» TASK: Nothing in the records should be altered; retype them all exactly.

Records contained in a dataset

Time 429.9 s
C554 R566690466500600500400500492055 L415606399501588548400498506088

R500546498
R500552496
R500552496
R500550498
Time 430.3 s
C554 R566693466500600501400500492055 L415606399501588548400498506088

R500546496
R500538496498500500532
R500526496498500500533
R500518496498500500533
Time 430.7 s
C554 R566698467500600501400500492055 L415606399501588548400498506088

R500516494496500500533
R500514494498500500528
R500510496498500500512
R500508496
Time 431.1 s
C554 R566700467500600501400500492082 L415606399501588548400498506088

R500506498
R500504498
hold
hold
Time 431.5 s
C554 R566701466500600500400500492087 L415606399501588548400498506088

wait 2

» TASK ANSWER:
Time 429.9 s
C554 R566690466500600500400500492055 L415606399501588548400498506088

R500546498
R500552496
R500552496
R500550498
Time 430.3 s
C554 R566693466500600501400500492055 L415606399501588548400498506088

R500546496
R500538496498500500532
R500526496498500500533
R500518496498500500533
Time 430.7 s
C554 R566698467500600501400500492055 L415606399501588548400498506088

R500516494496500500533
R500514494498500500528
R500510496498500500512
R500508496
Time 431.1 s
C554 R566700467500600501400500492082 L415606399501588548400498506088

R500506498
R500504498
hold
hold
Time 431.5 s
C554 R566701466500600500400500492087 L415606399501588548400498506088

wait 2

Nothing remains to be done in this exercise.